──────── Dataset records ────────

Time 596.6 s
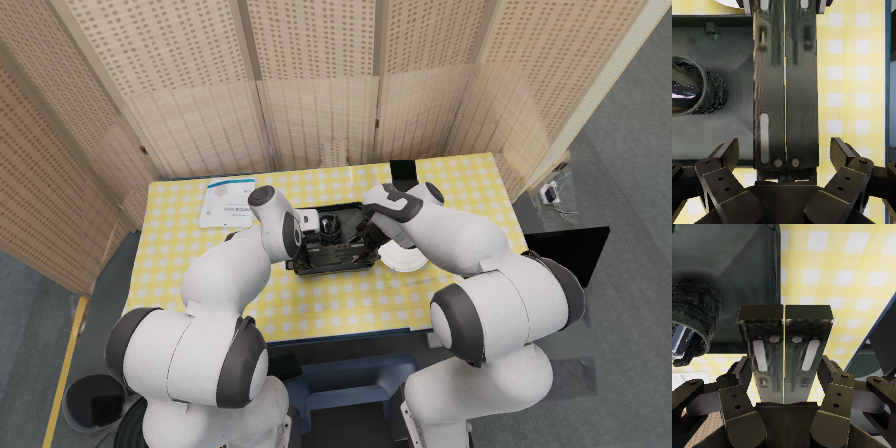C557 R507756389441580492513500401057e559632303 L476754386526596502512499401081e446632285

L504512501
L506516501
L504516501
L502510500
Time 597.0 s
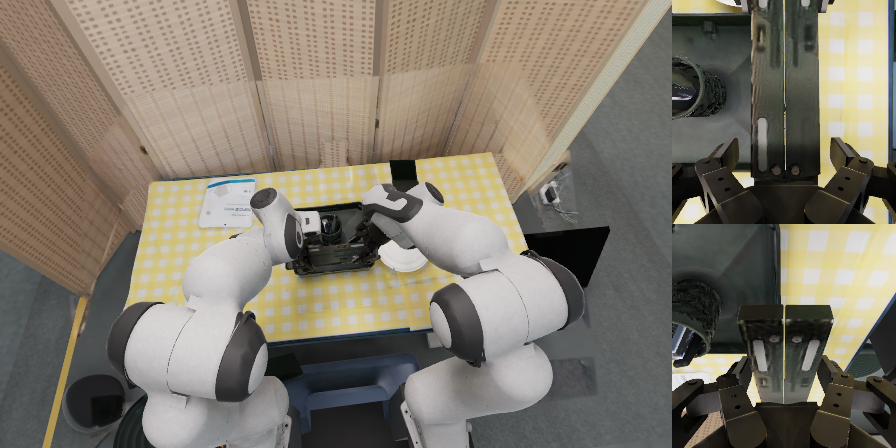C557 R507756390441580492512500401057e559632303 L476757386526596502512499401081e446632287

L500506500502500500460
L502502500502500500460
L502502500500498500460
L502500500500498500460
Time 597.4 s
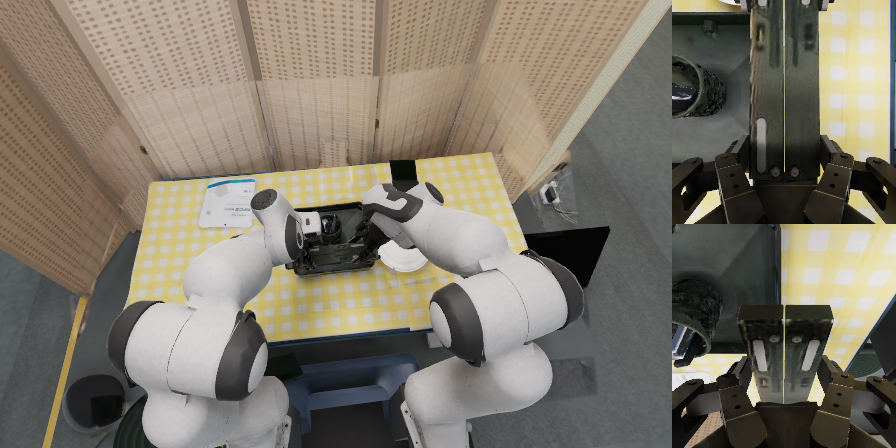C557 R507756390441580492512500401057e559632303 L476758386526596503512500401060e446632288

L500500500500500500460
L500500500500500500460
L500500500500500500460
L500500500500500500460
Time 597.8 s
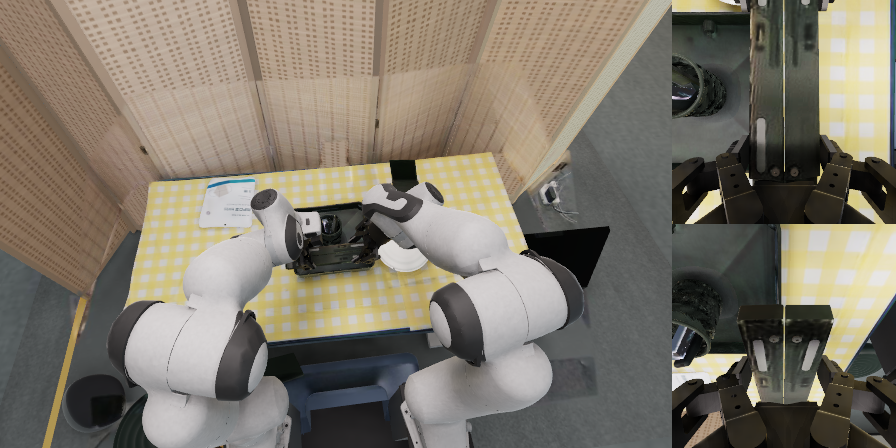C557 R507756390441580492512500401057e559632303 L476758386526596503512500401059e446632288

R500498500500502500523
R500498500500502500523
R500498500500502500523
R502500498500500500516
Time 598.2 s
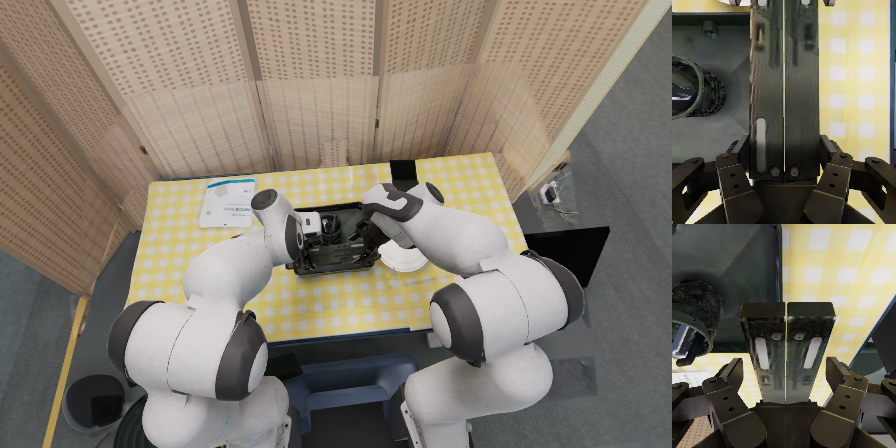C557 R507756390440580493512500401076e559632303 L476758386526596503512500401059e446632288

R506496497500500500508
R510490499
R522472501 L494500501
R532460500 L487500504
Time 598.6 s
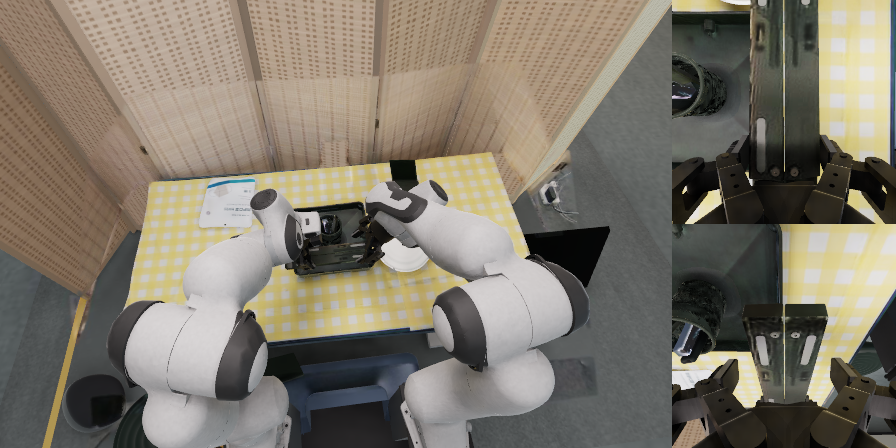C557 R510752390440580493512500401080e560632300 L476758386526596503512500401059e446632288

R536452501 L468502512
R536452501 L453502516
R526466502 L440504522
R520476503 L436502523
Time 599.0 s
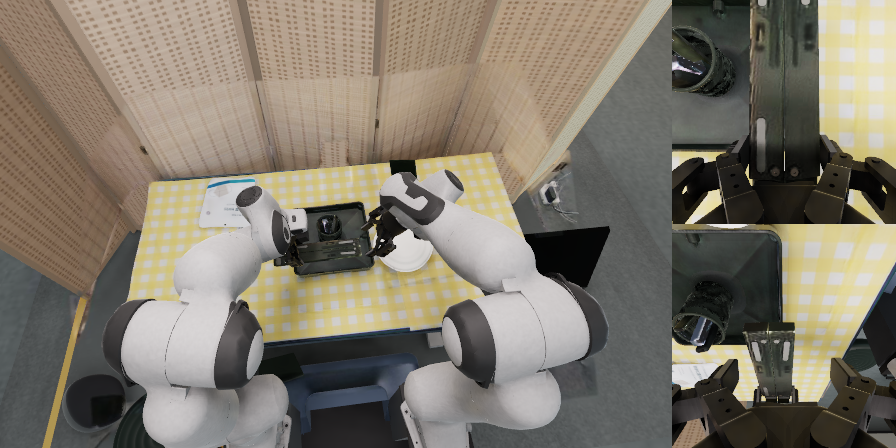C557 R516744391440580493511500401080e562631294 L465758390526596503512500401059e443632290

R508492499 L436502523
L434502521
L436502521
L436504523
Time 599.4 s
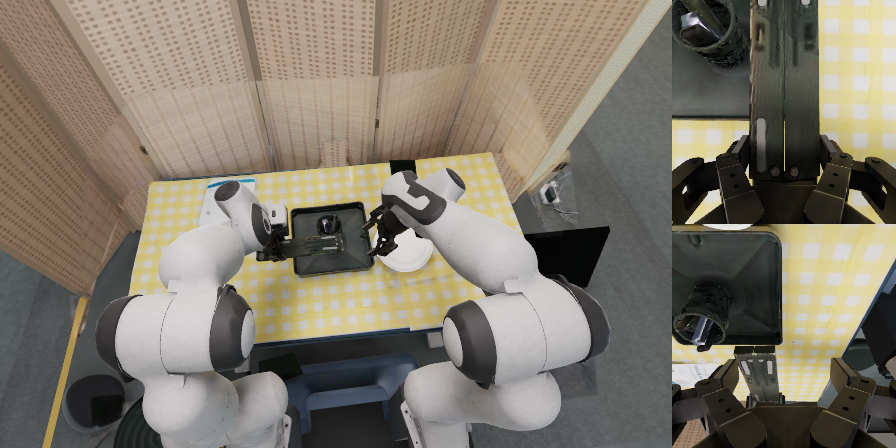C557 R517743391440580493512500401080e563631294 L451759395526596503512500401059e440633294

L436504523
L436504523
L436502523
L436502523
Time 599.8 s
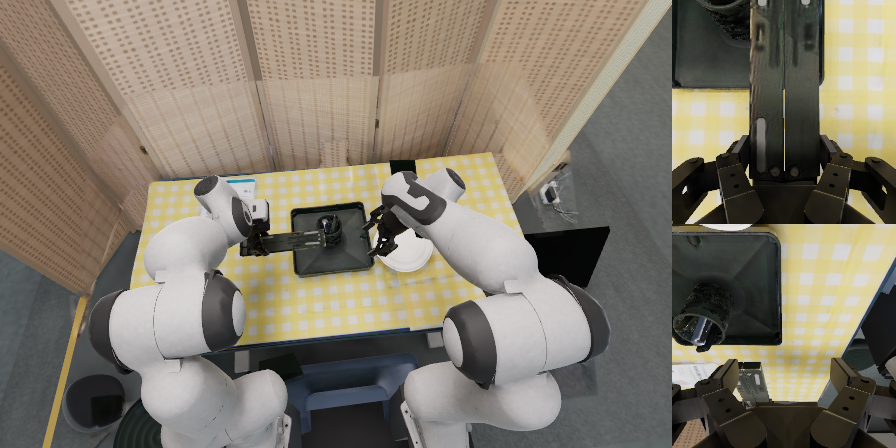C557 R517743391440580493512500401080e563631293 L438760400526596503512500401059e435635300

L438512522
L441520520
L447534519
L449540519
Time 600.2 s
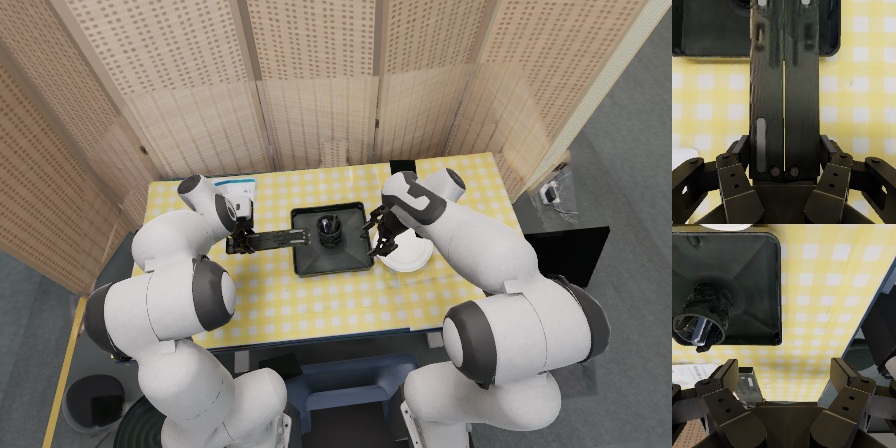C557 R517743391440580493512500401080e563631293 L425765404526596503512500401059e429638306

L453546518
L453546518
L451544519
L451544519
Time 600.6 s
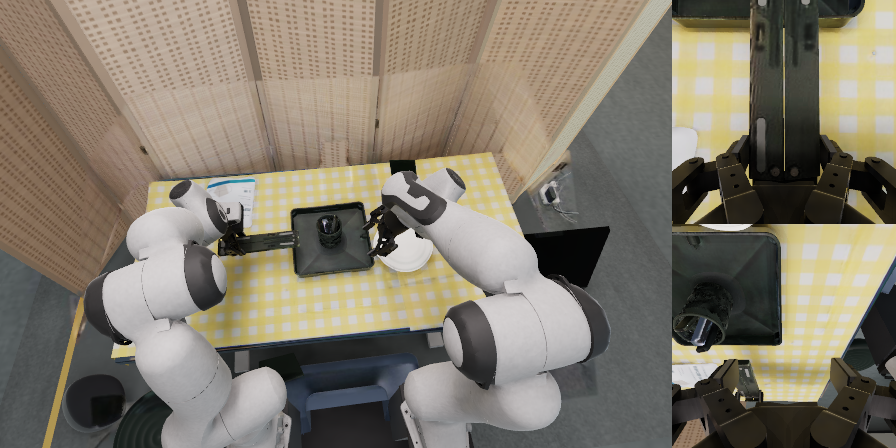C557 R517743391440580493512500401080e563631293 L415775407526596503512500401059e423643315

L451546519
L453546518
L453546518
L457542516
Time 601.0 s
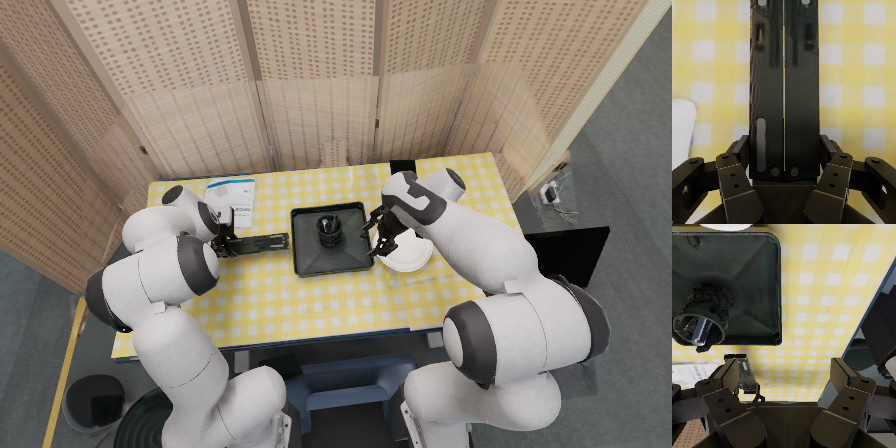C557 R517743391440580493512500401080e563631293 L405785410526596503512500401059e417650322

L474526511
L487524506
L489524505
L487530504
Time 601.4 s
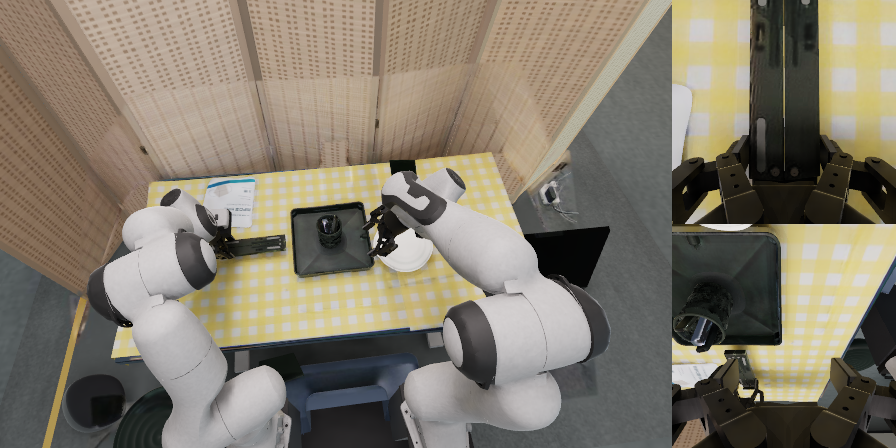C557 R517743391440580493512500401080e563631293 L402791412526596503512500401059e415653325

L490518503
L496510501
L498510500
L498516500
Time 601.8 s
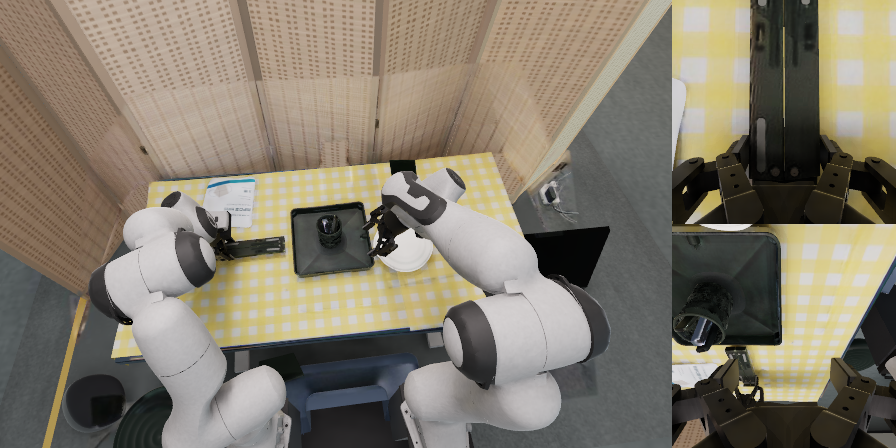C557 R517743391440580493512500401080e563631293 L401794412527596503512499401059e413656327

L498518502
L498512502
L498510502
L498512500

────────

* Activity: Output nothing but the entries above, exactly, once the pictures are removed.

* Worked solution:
Time 596.6 s
C557 R507756389441580492513500401057e559632303 L476754386526596502512499401081e446632285

L504512501
L506516501
L504516501
L502510500
Time 597.0 s
C557 R507756390441580492512500401057e559632303 L476757386526596502512499401081e446632287

L500506500502500500460
L502502500502500500460
L502502500500498500460
L502500500500498500460
Time 597.4 s
C557 R507756390441580492512500401057e559632303 L476758386526596503512500401060e446632288

L500500500500500500460
L500500500500500500460
L500500500500500500460
L500500500500500500460
Time 597.8 s
C557 R507756390441580492512500401057e559632303 L476758386526596503512500401059e446632288

R500498500500502500523
R500498500500502500523
R500498500500502500523
R502500498500500500516
Time 598.2 s
C557 R507756390440580493512500401076e559632303 L476758386526596503512500401059e446632288

R506496497500500500508
R510490499
R522472501 L494500501
R532460500 L487500504
Time 598.6 s
C557 R510752390440580493512500401080e560632300 L476758386526596503512500401059e446632288

R536452501 L468502512
R536452501 L453502516
R526466502 L440504522
R520476503 L436502523
Time 599.0 s
C557 R516744391440580493511500401080e562631294 L465758390526596503512500401059e443632290

R508492499 L436502523
L434502521
L436502521
L436504523
Time 599.4 s
C557 R517743391440580493512500401080e563631294 L451759395526596503512500401059e440633294

L436504523
L436504523
L436502523
L436502523
Time 599.8 s
C557 R517743391440580493512500401080e563631293 L438760400526596503512500401059e435635300

L438512522
L441520520
L447534519
L449540519
Time 600.2 s
C557 R517743391440580493512500401080e563631293 L425765404526596503512500401059e429638306

L453546518
L453546518
L451544519
L451544519
Time 600.6 s
C557 R517743391440580493512500401080e563631293 L415775407526596503512500401059e423643315

L451546519
L453546518
L453546518
L457542516
Time 601.0 s
C557 R517743391440580493512500401080e563631293 L405785410526596503512500401059e417650322

L474526511
L487524506
L489524505
L487530504
Time 601.4 s
C557 R517743391440580493512500401080e563631293 L402791412526596503512500401059e415653325

L490518503
L496510501
L498510500
L498516500
Time 601.8 s
C557 R517743391440580493512500401080e563631293 L401794412527596503512499401059e413656327

L498518502
L498512502
L498510502
L498512500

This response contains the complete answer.